Auteurs wouldn’t be auteurs if they weren’t enigmatic, especially when it comes to deconstructing details of their oeuvre. “Let the film speak for itself” is often the motto, and for Amour director and screenwriter Michael Haneke, that’s not too far from his own credo. However, he’s not completely inaccessible when responding to the audience’s fervor for his work.
“It’s very difficult for me to say, it was so long ago, I can’t remember”, Haneke told AwardsLine when asked if there were one particularly challenging scene to write for Amour. “Generally, when it comes to screenwriting, I can say that if it’s flowing, you enjoy it. If not, it’s far less pleasant. But there’s always ambivalence—the struggle to put something there on a blank page when there was nothing there before. If it’s successful, you’re happy; if not, you’re depressed”.
In writing the story of 80-year-old husband Georges who contends with his dying wife Anne’s debilitated state, Haneke was spurred by a beloved aunt’s long and painful battle with a degenerative condition. For the director, the story of the elderly couple’s struggle was a universal tragedy versus a tragic drama “about a 40-year-old couple who is coping with a child dying of cancer”.
In researching the script, Haneke met extensively with medical specialists who work with stroke victims. His only note to Emmanuelle Riva in terms of preparing for the role was to undergo speech-therapy sessions for stroke patients. Riva initially read for the part of Anne, but Haneke had Jean-Louis Trintignant in mind for the role of Georges and wouldn’t have made Amour if the actor weren’t available.
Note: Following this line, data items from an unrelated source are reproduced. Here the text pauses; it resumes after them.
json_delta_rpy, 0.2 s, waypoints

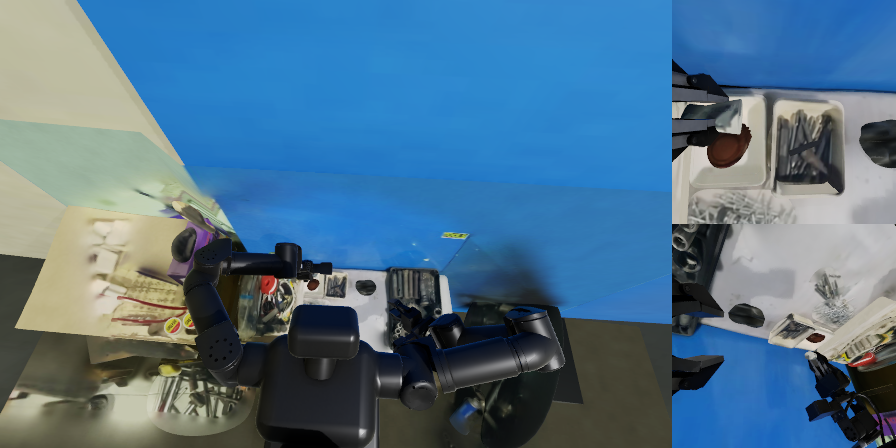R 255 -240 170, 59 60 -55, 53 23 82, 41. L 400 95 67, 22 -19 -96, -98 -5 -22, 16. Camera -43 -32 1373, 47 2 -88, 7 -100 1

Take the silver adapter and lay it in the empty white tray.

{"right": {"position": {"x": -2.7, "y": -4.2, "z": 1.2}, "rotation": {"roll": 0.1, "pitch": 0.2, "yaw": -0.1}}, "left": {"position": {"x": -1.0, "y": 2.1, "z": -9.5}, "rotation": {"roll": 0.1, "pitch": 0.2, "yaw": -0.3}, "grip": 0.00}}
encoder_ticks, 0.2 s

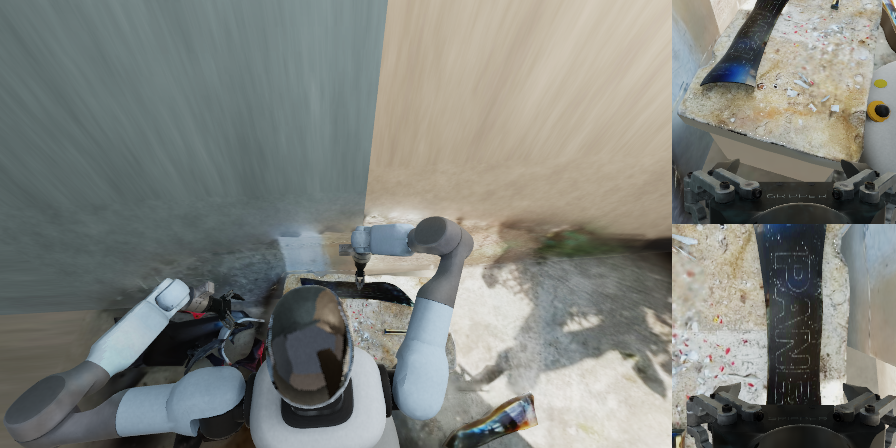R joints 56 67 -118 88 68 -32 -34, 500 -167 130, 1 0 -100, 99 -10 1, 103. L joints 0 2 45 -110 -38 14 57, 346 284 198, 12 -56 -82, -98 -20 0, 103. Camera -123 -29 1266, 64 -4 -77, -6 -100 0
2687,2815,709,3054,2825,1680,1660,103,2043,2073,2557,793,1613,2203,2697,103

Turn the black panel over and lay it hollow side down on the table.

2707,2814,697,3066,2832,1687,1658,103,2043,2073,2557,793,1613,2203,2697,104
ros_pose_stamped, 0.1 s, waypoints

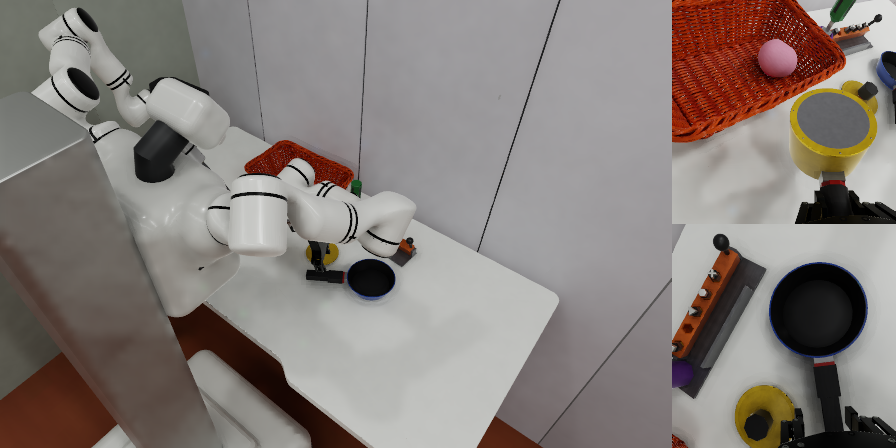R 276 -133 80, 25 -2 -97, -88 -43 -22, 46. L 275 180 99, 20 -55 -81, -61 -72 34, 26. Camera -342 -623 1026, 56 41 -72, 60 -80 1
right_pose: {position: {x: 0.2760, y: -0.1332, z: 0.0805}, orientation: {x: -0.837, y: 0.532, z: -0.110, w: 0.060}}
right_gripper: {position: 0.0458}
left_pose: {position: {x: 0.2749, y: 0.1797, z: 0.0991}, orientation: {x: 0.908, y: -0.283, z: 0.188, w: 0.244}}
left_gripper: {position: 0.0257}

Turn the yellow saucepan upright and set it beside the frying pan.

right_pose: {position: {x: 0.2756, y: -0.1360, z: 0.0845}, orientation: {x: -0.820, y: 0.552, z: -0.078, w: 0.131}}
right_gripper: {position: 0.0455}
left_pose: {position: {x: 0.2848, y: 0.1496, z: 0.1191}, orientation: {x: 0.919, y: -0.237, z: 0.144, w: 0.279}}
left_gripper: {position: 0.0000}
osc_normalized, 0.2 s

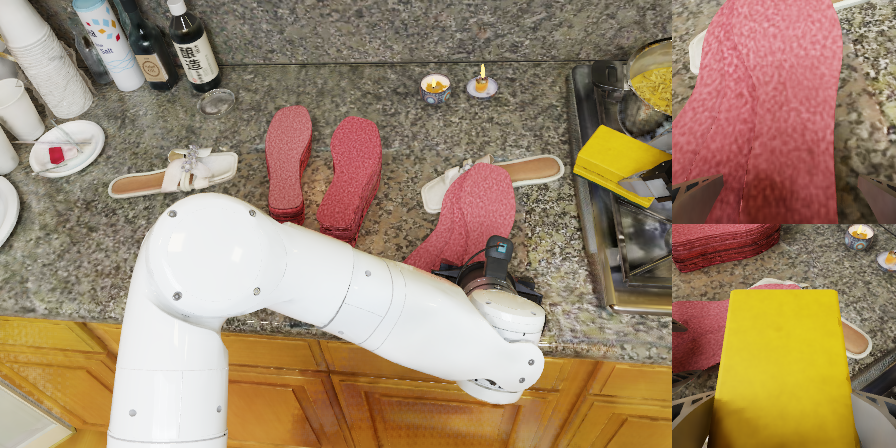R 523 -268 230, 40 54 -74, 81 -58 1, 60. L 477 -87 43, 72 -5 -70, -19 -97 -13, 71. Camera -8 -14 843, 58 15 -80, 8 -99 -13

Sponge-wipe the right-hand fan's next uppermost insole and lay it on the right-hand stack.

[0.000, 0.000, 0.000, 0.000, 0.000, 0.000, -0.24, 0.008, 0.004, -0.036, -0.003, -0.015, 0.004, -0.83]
“I like writing for actors who I know and respect, and I know I can get results”, says Haneke, who has admired Trintignant’s work since he was a teenager. In regards to Isabelle Huppert, another Haneke vet from such films as The Piano Teacher and Time of the Wolf, the director praises her talents. “She is like a Stradivarius violin, on which you can play Bach, Mozart, or Brahms, and it will always sound good”.
Setting the film in one apartment “was always the choice”, says the director. “When you get older, when you have ill health, your life is reduced to the four walls that you are living in. But beyond that, there was also the challenge of dealing with a theme of this gravity. For that, I went back to the classical use of time, space, and action”.